What do you think? Do you love this video as much as I do?
The other day I took some time off work to go visit my mum in hospital. I had to get off the train in the city to get a connecting train and thought I would stop and get some lunch. After walking around for what seemed like forever, trying to find something that was healthy, that I didn’t have to queue for half an hour and that accepted eftpos, I finally got my lunch and sat down in the piazza. Half way through my lunch I heard a giant boom box and wondered what it was. When I finished eating I headed straight over to see what was going on. There was a crowd of people and in the middle was a mime. He was so entertaining I ended up staying and watching for 45 minutes. I caught a bit of his performance on my phone.

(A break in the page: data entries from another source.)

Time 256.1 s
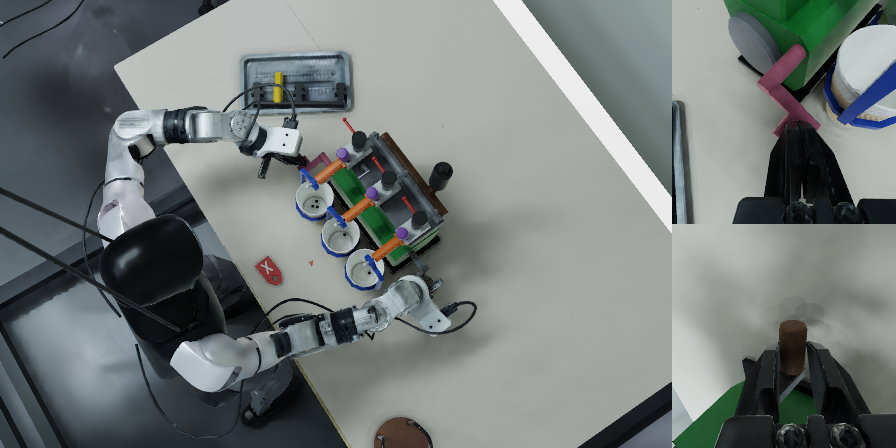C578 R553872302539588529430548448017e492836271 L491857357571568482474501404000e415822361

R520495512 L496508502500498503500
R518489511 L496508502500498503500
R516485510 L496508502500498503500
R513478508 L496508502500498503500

This video didn’t really capture how amazing he was, I wish I had filmed more. He had the whole audience captivated, myself included. There was not one point throughout his whole performace where I thought I should get on my way or leave.
The thing that made this guy amazing though was, not only did he entertain me but left me with an awesome message. At the end of his performance he said “This isnt my hobby, this is my job. I used to work in a bank and make people sad, now I work in the street and I make people happy”. Now Im not saying anyone should quit their job, but if this guy can dedicate his life to making people happy, Im sure I could spare 5 or 10 minutes a day to make others happy. Imagine if we all did it!